February 24, 2010. Starting at 11amVisualizing the drug-target landscape
Enoch Huang
Enoch Huang
Pfizer Inc.
Executive Director, Head of Computational Sciences, Pfizer Research Centers of Emphasis
Boston University
Adjunct Assistant Professor, Bioinformatics

Stephen Campbell
Pfizer Inc.

Generating new therapeutic hypotheses for human disease requires the analysis and interpretation of many different experimental datasets. Assembling a holistic picture of the current landscape of drug discovery activity remains a challenge, however, because of the lack of integration between biological, chemical and clinical resources. Although tools designed to tackle the interpretation of individual data types are abundant, systems that bring together multiple elements to directly enable decision making within drug discovery programmes are rare. In this article, we review the path that led to the development of a knowledge system to tackle this problem within our organization and highlight the influences of existing technologies on its development. Central to our approach is the use of visualization to better convey the overall meaning of an integrated set of data including disease association, druggability, competitor intelligence, genomics and text mining. Organizing such data along lines of therapeutic precedence creates clearly distinct "zones" of pharmaceutical opportunity, ranging from small-molecule repurposing to biotherapeutic prospects and gene family exploitation. Mapping content in this way also provides a visual alerting mechanism that evaluates new evidence in the context of old, reducing information overload by filtering redundant information. In addition, we argue the need for more tools in this space and highlight the role that data standards, new technologies and increased collaboration might have in achieving this aim.

March 1, 2010Class

Please read the paper that pertains to the previous talk. You will need MIT certificates and use libproxy.mit.edu to view this paper. Once you follow the link, you would think that the PDF link would appear on that page, but it does not.

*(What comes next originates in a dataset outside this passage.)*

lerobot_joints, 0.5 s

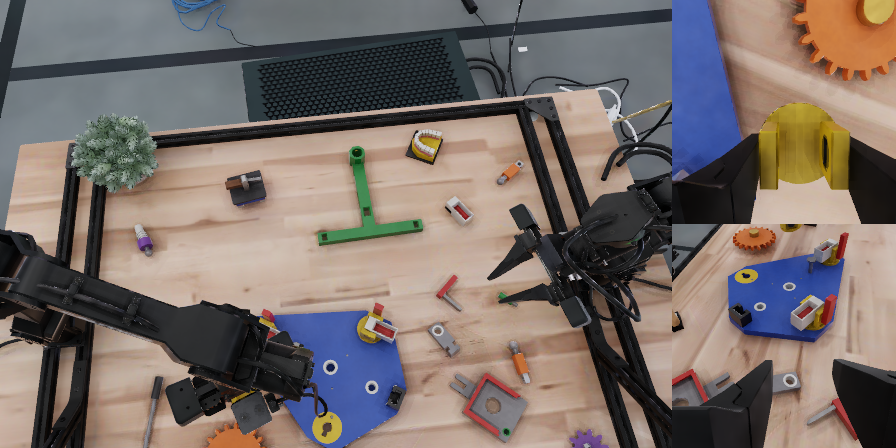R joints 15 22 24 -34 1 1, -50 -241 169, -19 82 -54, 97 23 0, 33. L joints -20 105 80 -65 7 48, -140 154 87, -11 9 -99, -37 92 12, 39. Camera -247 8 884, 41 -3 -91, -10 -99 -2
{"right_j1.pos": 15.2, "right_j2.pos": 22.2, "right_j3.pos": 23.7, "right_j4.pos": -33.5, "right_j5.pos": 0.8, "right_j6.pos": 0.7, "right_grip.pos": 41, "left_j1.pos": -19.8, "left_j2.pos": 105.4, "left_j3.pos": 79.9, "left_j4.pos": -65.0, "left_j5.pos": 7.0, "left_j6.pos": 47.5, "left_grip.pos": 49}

You need to go to the table of contents for the journal issue. Do this by clicking the text "Volume 15, Issues 1-2" that appears several lines above the article's title. The PDF version of the paper will then be listed under "Reviews", titled "Visualizing the drug target landscape".

The presenters are:

  • Defendant 1: Sara Sheehan
  • Defendant 2: Minh Huynh-Le
  • Committee: Alex Levin

March 3, 2010Driving Mutations: Lessons from Yeast and Cancer
Dana Pe'er
Dana Pe'er
Columbia University
Assistant Professor, Biological Sciences

In this talk we will discuss a new perspective on question "How does variation in genotype encode for phenotypic diversity?" We will discuss methods that harness gene expression to identify genetic variants that influence a trait of interest. Our premise is that much of the influence of genotype on phenotype is mediated by changes in the regulatory network and these can be inferred using gene expression. We will discuss 3 vignettes: 1) We will demonstrate how biological modularity can be used to gain significant statistical power for linkage analysis of eQTLs (expression Quantitative Trait Loci). This will provide a refined map of linkages that provides new insight into non-additivity in genetic interactions and the influence of genetic variation on how a cell sees its environment. 2) Camelot, an algorithm method that integrates genotype and gene expression collected in a reference condition (un-drugged) and phenotype data to predict complex quantitative phenotypes in entirely different conditions (drug response) and identify causal genes that influence these traits. We will discuss why gene expression gives such a large boost in power. 3) Conexic, a novel Bayesian Network-based framework to integrate chromosomal copy number and gene expression data to detect genetic alterations in tumors that drive proliferation, and to model how these alterations perturb normal cell growth/survival. We demonstrate how this method can uncover an important role of protein trafficking in Melanoma.

March 8, 2010Class

Since we already read one of Dana's papers, we will be covering another drugability related paper. To access this paper you will need to have MIT certificates installed. The presenters are:

  • Defendant: Eric Eisner
  • Committee: Angela Yen

March 10, 2010Computational inference of tumor heterogeneity for cancer phylogenetics
Russell Schwartz
Russell Schwartz
Carnegie Mellon University
Associate Professor, Department of Biological Science and Computer Science

While cancer can in theory develop from a seemingly infinite variety of combinations of mutations, in practice most tumors seem to fall into a relatively small number of recurring sub-types characterized by roughly equivalent sequences of genetic abnormalities by which healthy cells progress into increasingly aggressive tumors. This observation raises the hope that identifying these common sub-types and their defining genetic features will lead to new prognostic markers and drug targets. One promising approach to this problem is "tumor phylogenetics": treating tumors as evolving populations and analyzing their likely evolutionary pathways through phylogenetic algorithms. Two main variants of this approach have been proposed: a tumor-by-tumor approach, in which one treats each observed tumor in a population as a possible end state in a phylogenetic tree or network; and a cell-by-cell approach, in which one examines differences between individual cells in a tumor sample to build trees explaining variation both within and between tumors. The latter approach has the advantage of allowing one access to information about within-tumor heterogeneity that can provide important clues about conserved pathways of tumor progression, but at the cost of allowing one to examine only a few markers of state per cell versus the genome-wide markers sets one can apply to samples of whole tumors or significant sub-regions thereof.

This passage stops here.